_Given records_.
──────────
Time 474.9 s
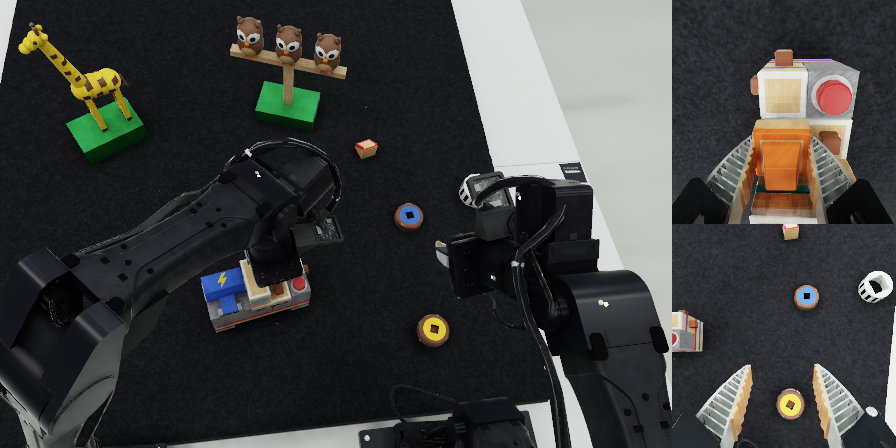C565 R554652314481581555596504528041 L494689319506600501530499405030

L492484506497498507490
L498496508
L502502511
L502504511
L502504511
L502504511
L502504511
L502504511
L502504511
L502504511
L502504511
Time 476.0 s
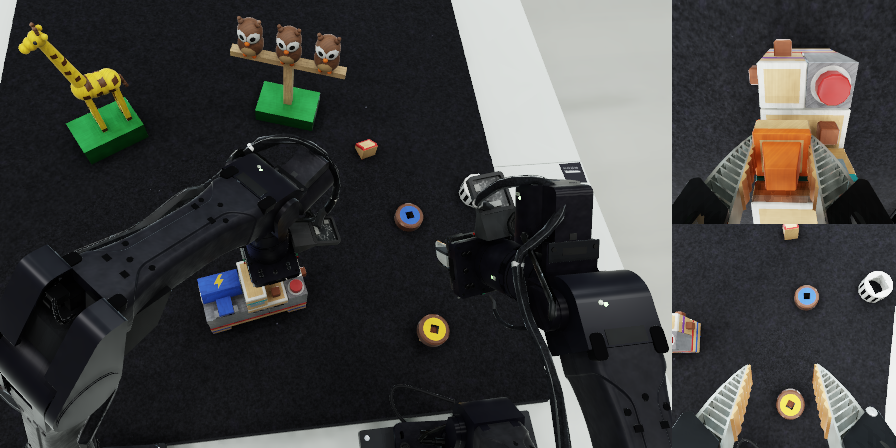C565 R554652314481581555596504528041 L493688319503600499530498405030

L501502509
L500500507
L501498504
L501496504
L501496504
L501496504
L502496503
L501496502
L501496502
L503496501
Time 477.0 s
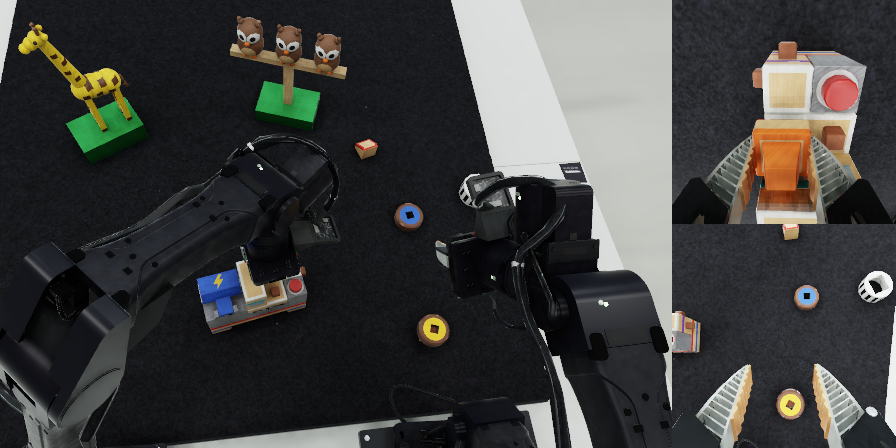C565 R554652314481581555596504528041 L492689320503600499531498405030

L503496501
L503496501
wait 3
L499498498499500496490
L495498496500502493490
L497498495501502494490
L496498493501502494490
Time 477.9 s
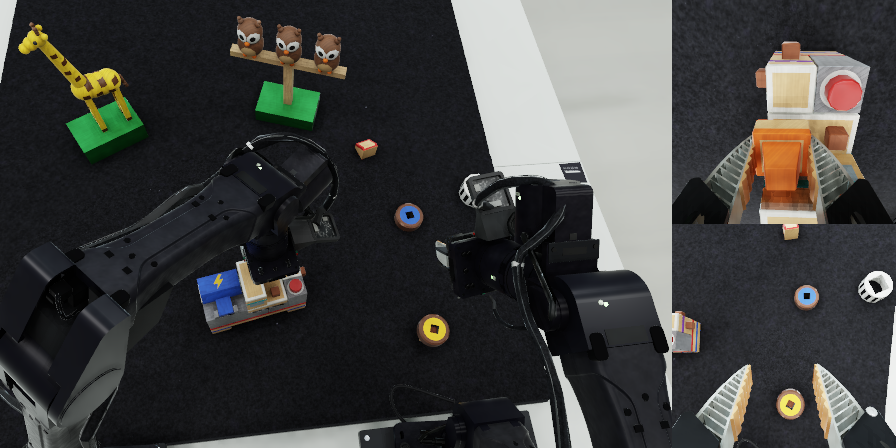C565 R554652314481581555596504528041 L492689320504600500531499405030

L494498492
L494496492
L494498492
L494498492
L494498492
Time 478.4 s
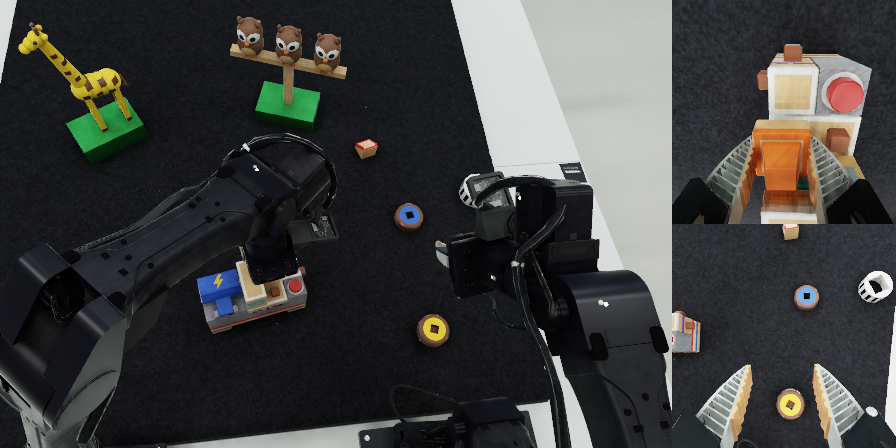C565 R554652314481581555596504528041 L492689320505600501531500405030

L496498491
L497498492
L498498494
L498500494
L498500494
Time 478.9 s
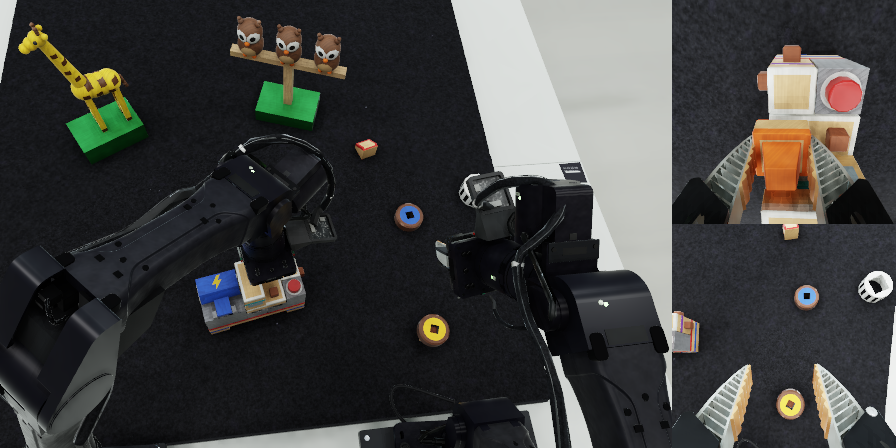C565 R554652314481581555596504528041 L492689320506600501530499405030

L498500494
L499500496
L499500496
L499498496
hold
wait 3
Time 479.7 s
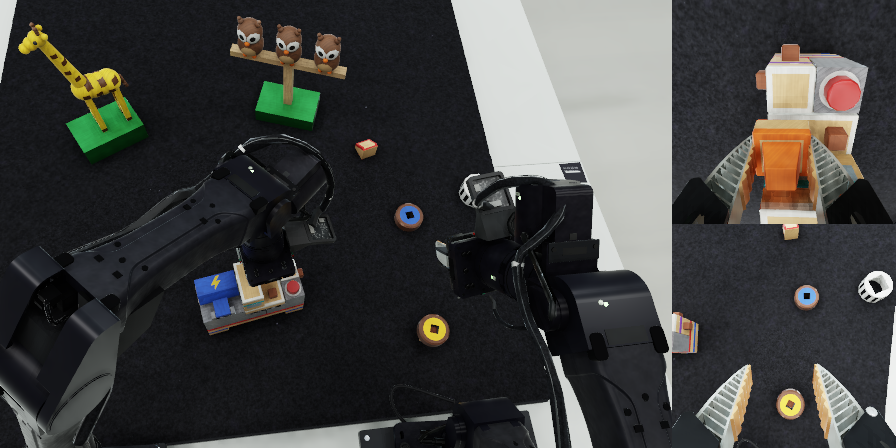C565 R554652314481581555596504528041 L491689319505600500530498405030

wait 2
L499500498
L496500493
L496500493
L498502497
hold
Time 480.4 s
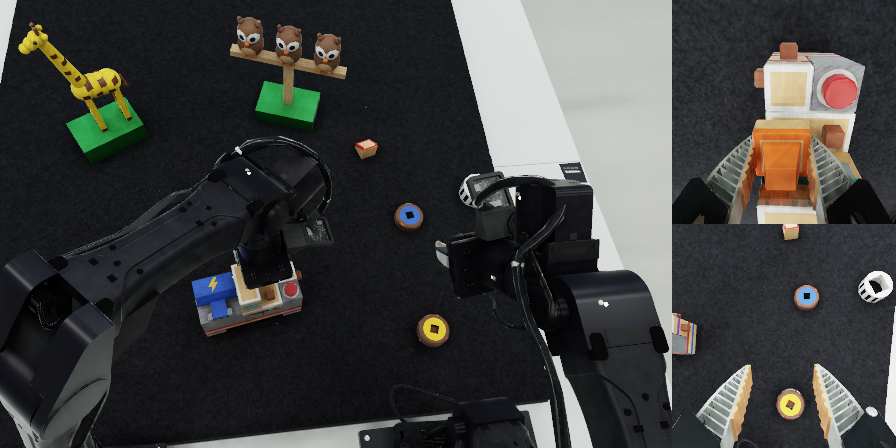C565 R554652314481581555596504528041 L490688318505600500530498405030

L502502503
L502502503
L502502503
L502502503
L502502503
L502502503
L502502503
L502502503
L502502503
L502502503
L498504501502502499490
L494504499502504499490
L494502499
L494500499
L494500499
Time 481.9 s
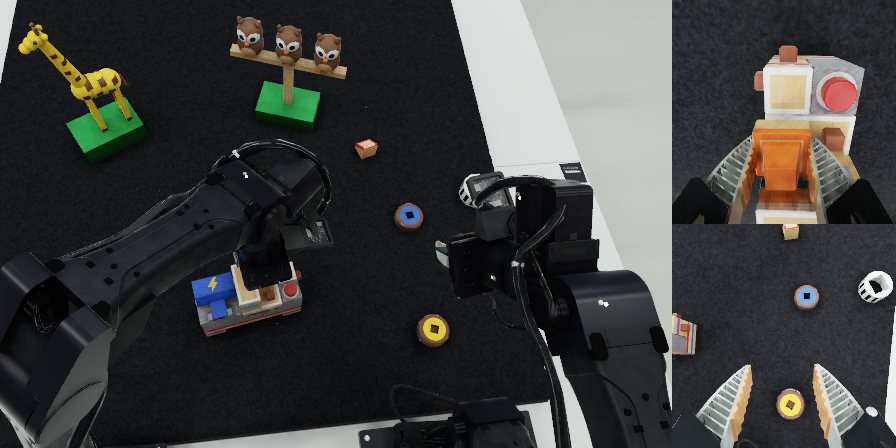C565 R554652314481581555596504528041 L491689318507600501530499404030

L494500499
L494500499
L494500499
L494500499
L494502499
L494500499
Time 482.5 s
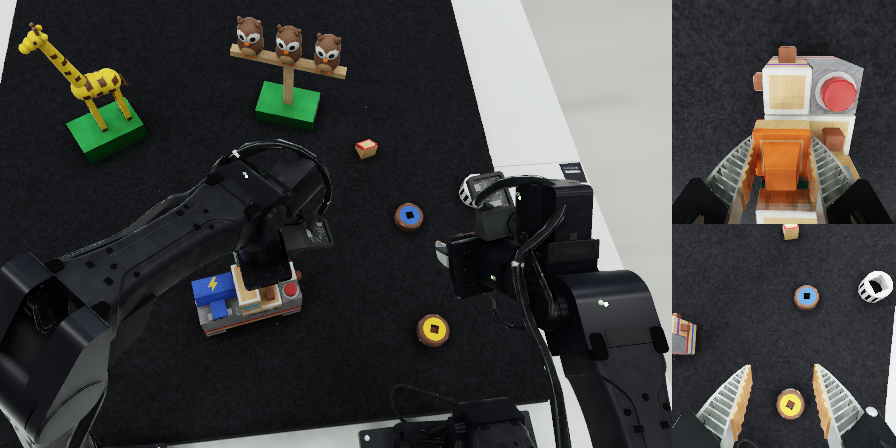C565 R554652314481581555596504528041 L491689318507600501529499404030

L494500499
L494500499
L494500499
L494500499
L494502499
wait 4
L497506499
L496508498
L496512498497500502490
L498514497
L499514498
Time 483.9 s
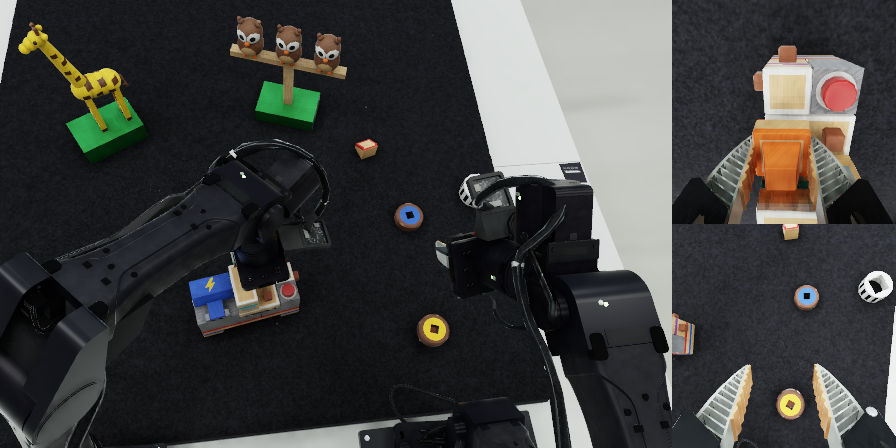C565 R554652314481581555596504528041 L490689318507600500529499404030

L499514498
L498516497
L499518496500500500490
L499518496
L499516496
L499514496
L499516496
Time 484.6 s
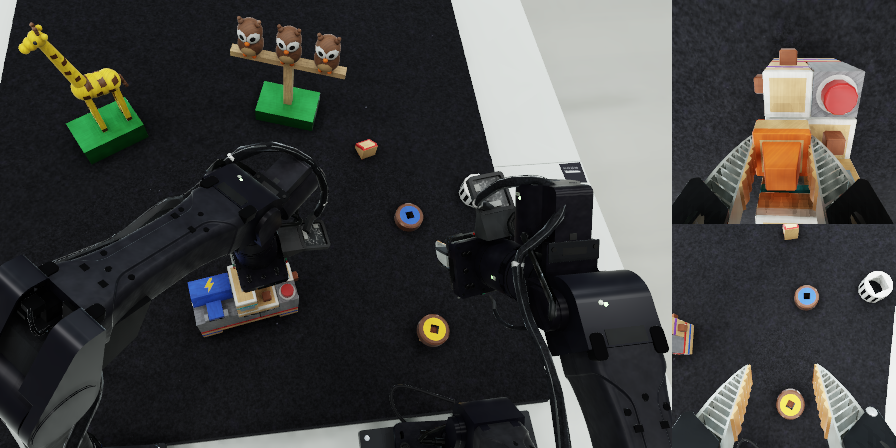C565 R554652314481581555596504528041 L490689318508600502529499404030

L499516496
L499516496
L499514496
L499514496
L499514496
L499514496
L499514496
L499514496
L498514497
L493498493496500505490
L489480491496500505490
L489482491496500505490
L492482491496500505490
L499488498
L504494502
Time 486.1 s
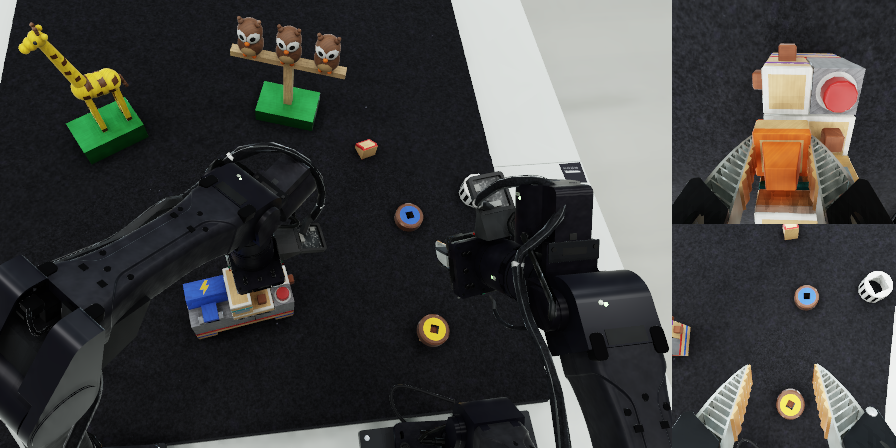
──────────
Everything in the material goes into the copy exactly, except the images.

Time 474.9 s
C565 R554652314481581555596504528041 L494689319506600501530499405030

L492484506497498507490
L498496508
L502502511
L502504511
L502504511
L502504511
L502504511
L502504511
L502504511
L502504511
L502504511
Time 476.0 s
C565 R554652314481581555596504528041 L493688319503600499530498405030

L501502509
L500500507
L501498504
L501496504
L501496504
L501496504
L502496503
L501496502
L501496502
L503496501
Time 477.0 s
C565 R554652314481581555596504528041 L492689320503600499531498405030

L503496501
L503496501
wait 3
L499498498499500496490
L495498496500502493490
L497498495501502494490
L496498493501502494490
Time 477.9 s
C565 R554652314481581555596504528041 L492689320504600500531499405030

L494498492
L494496492
L494498492
L494498492
L494498492
Time 478.4 s
C565 R554652314481581555596504528041 L492689320505600501531500405030

L496498491
L497498492
L498498494
L498500494
L498500494
Time 478.9 s
C565 R554652314481581555596504528041 L492689320506600501530499405030

L498500494
L499500496
L499500496
L499498496
hold
wait 3
Time 479.7 s
C565 R554652314481581555596504528041 L491689319505600500530498405030

wait 2
L499500498
L496500493
L496500493
L498502497
hold
Time 480.4 s
C565 R554652314481581555596504528041 L490688318505600500530498405030

L502502503
L502502503
L502502503
L502502503
L502502503
L502502503
L502502503
L502502503
L502502503
L502502503
L498504501502502499490
L494504499502504499490
L494502499
L494500499
L494500499
Time 481.9 s
C565 R554652314481581555596504528041 L491689318507600501530499404030

L494500499
L494500499
L494500499
L494500499
L494502499
L494500499
Time 482.5 s
C565 R554652314481581555596504528041 L491689318507600501529499404030

L494500499
L494500499
L494500499
L494500499
L494502499
wait 4
L497506499
L496508498
L496512498497500502490
L498514497
L499514498
Time 483.9 s
C565 R554652314481581555596504528041 L490689318507600500529499404030

L499514498
L498516497
L499518496500500500490
L499518496
L499516496
L499514496
L499516496
Time 484.6 s
C565 R554652314481581555596504528041 L490689318508600502529499404030

L499516496
L499516496
L499514496
L499514496
L499514496
L499514496
L499514496
L499514496
L498514497
L493498493496500505490
L489480491496500505490
L489482491496500505490
L492482491496500505490
L499488498
L504494502
Time 486.1 s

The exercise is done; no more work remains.